Jakob/Danny goes to the woods calling “Jakob,” He comes to the sea mine and looks inside and then runs away, calling for help. Jakob/Danny goes to the hospital to see Danny’s family sitting around Danny who lies motionless. Kate tells Jakob/Danny, “You need a haircut.”
Ed asks, “Do you know what he was going out there?”
Kate is already thinking of Danny in past tense. His father, Ed, repeatedly corrects her to the present tense. Leaving the hospital room 210, he’s hugged by Lauren who cries. Going back in the evening to the sea mine, he sees that a group of men are dismantling it. Now his choice is permanent.
Knowing Danny’s parents are at the hospital, he breaks into Danny’s house. He plays his guitar and then takes the tarantula with him. As he’s leaving, he sees his sister in front of the television. She sees him and he signs, “I’m still here.” He leaves.
In the end, he looks at himself in the mirror. The barn is finished and a string quartet plays the soundtrack music as they watch the sunset.
Jakob/Danny tells Jakob’s mother that “I think I’m gonna start working at The Loop.” George, Jakob’s father, tells him he can always draw as a hobby. “I don’t think I like to draw any more.” George tells him his grandfather will be very pleased.

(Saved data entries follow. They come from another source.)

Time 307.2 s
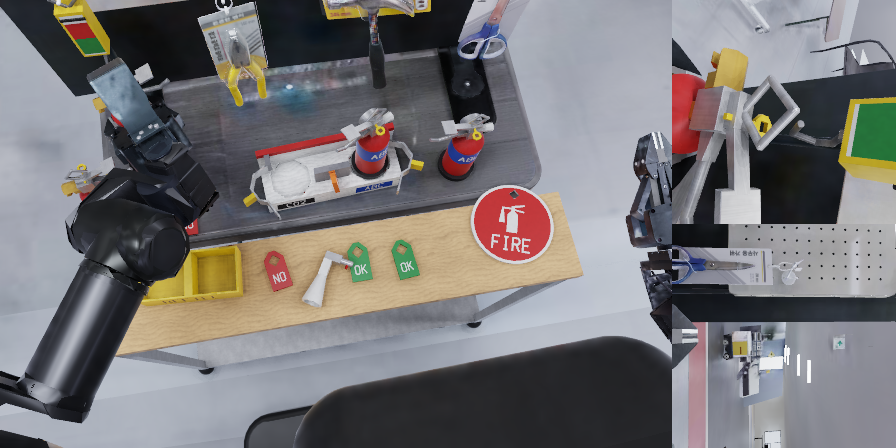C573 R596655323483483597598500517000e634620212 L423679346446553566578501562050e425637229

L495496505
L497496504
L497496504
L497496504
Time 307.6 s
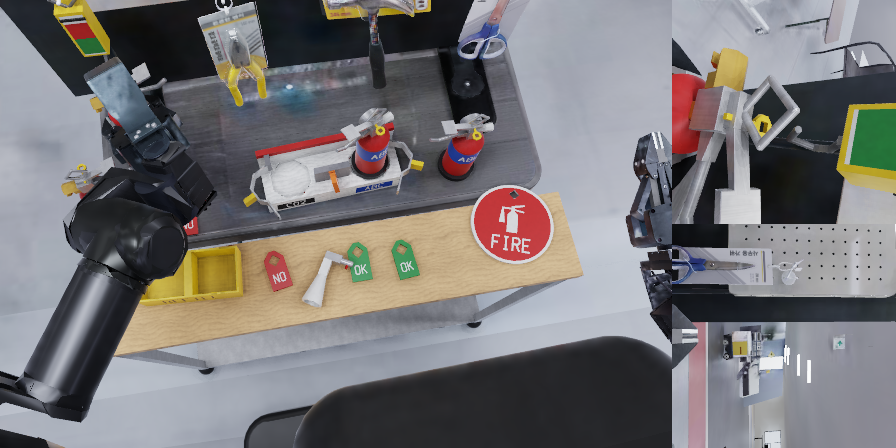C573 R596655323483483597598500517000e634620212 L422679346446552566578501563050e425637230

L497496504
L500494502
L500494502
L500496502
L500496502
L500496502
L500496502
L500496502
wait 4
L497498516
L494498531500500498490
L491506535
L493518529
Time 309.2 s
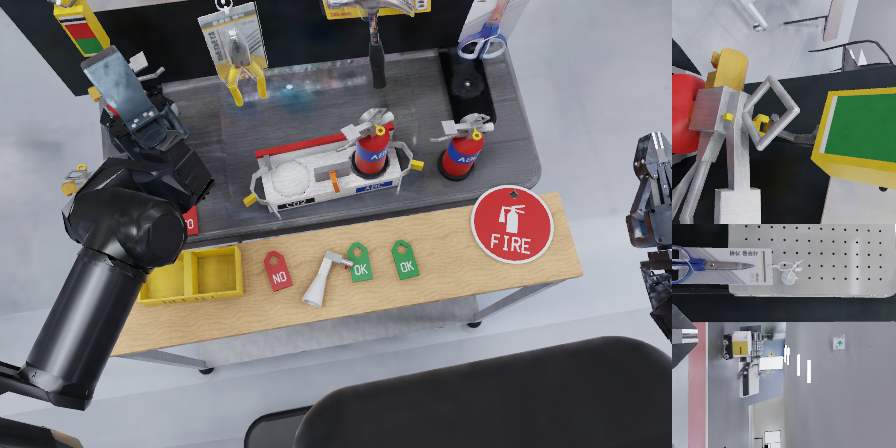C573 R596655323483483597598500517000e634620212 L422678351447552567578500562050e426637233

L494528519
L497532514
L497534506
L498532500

Jakob/Danny sadly tells them, “I miss my friend.” The tarantula’s image is transposed on to Jakob/Danny’s face as he sleeps at night.
Waking up and looking out, he sees something watching him. Going outside, he hears metallic creaking. With a flashlight he spots the bipedal robot shyly peaking out from behind the bushes. “Jakob?” Jakob/Danny inquires. The bipedal robot looks down and away and then leaves.
Stasis
May wonders about her doomed love affair with Jakob. “That moment, that wonderful feeling of excitement,” she recalls when Jakob is kissing her. Jakob/Danny tells her “I love you”
She wonders, “Why does it always pass… Even when you know its special right then and there, it still ends. Why can’t we stay in that moment. That feeling. Why can’t it last forever like we wish it could?”
She looks at her mother who seems to have lost the joy, but we’ll learn more about that later.
The girl, May, is on her bed contemplating a thermos like object and we then see the moment in the past when she found it while she was fishing at a pond. When her father, Zhi, picks her up, May sees another man standing on a lookout point.
On the news, she hears an announcer talking about “atoms performing.” Back at home in the garage/workshop, she looks at the thermos, but it seems to have an on and off switch and two thick bangle bracelets. Her mother complains that she isn’t even dressed yet. With Jakob and her family, she attends a wedding. A string quartet plays music. Jakob spills a drink and wets her dress. When she goes to the bar, she meets the Ethan (Danny Kang), the guy she saw by the lake earlier.
“Think it will last?” Ethan asks.
May replies, “Hope so.”
She asks why he was at the lake alone. Ethan asks. “Ever want to be alone?”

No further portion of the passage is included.